ENERXICO partners at the Universidad Autónoma Metropolitana-Azcapotzalco (UAM-A) in Mexico City is collaborating with other institutions within the project in order to develop a computer code called Black Hole (or BH code) for the numerical simulation of oil reservoirs, based on the numerical technique known as Smoothed Particle Hydrodynamics (SPH). This new code is an extension of the DualSPHysics code and is the first SPH-based code that has been developed for the numerical simulation of oil reservoirs.
The SPH numerical simulations will be compared to the results obtained from commercial codes, from multiphase laboratory experiments (see Figure 1) and field data from some commercial partners. UAM-A collaborates in all these activities, including experiments at the IINGEN-UNAM.
Dr. Leonardo Sigalotti, who leads the UAM-A team, shares an update about the state of their work and how COVID-19 has affected them.
On working from home and accepting the ‘new normal’
“At UAM-A we have a number of research members, post-docs and several graduate and undergraduate students. COVID-19 has forced us to work in a different way. We used to meet at the university before, but since March this year we have been unable to go to the office and we have been forced to work at home. An important difference is that we now have frequent videoconferences for discussing the advances of the work. In a sense we have become more productive than before because now we do not have social activities outside our home and many of us are dedicating more time to work. On the other hand, we are now teaching through videoconferences and the interaction with students have become more complicated and it is also taking more of our time.”

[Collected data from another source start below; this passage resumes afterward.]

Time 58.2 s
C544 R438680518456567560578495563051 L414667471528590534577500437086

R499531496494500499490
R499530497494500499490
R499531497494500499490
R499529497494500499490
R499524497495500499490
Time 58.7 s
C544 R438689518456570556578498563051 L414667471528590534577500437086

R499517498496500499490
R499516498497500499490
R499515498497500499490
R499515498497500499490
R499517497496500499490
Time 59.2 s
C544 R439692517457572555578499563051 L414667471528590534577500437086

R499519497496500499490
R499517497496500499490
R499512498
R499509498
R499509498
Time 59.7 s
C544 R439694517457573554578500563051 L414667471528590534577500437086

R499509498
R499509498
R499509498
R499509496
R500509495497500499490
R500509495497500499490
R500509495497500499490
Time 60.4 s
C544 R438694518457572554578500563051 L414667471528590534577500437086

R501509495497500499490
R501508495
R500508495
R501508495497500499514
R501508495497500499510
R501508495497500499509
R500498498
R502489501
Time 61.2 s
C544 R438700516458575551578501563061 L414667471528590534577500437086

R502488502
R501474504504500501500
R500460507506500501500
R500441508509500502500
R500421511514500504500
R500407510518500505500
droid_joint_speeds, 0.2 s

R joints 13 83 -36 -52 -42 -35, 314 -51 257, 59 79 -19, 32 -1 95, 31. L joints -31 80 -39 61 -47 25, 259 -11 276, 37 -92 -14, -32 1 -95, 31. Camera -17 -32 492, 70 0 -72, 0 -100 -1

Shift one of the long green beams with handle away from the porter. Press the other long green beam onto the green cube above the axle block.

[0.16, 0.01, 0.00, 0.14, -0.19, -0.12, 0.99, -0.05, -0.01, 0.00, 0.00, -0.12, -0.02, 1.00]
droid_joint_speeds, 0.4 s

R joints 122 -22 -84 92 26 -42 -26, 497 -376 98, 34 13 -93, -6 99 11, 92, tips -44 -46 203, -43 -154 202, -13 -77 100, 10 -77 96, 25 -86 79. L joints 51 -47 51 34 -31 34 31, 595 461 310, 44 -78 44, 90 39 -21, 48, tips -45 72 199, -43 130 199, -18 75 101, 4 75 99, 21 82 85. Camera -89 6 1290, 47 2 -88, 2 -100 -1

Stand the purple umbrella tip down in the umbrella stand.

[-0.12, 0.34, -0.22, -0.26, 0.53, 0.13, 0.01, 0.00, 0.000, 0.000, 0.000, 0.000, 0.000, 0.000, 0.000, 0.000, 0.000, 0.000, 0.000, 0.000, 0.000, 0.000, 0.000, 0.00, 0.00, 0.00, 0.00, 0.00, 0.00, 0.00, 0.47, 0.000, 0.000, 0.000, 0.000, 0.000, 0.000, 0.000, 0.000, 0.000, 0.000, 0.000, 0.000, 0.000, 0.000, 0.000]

On computers doing numerical simulations for the BH code
“The computers have continued working and this has not affected the development of the work.”
On delays in UAM-A and IINGEN-UNAM´s experimental work
“We are involved in the experiments at IINGEN-UNAM and in fact also at other laboratories in México. As mentioned before, the aim of these experiments is to compare results of multiphase experiments to SPH simulations for validating the code. The experiments were designed and we were almost ready to start the experiments when they had to be stopped in March. We expect that we will be able to continue the experiments in September, which means a five-month delay. This was the part of the project that has been most affected. On the other hand, theoretical work has been affected to a lesser extent due to the difficulty of being able to interact directly in person. Videoconferences require a schedule to carry them out, and unlike personal interactions, people can get tired much sooner. We hope to return to normal activities within the next few months and be able to continue with the experimental work.”
More about the BH code:
The BH code is a large-scale massively parallel reservoir simulator capable of performing simulations with billions of “particles” or fluid elements that represents the system under study. It contains improved multi-physics modules that automatically combine the effects of interrelated physical and chemical phenomena to accurately simulate in-situ recovery processes. This includes the development of a graphical user interface multiple-platform application for code execution and visualization, and for carrying out simulations with data provided by industrial partners and performing comparisons with available commercial packages. Furthermore, a large effort is being made to simplify the process of setting up the input for reservoir simulations from exploration data by means of a workflow fully integrated in our industrial partners’ software environment.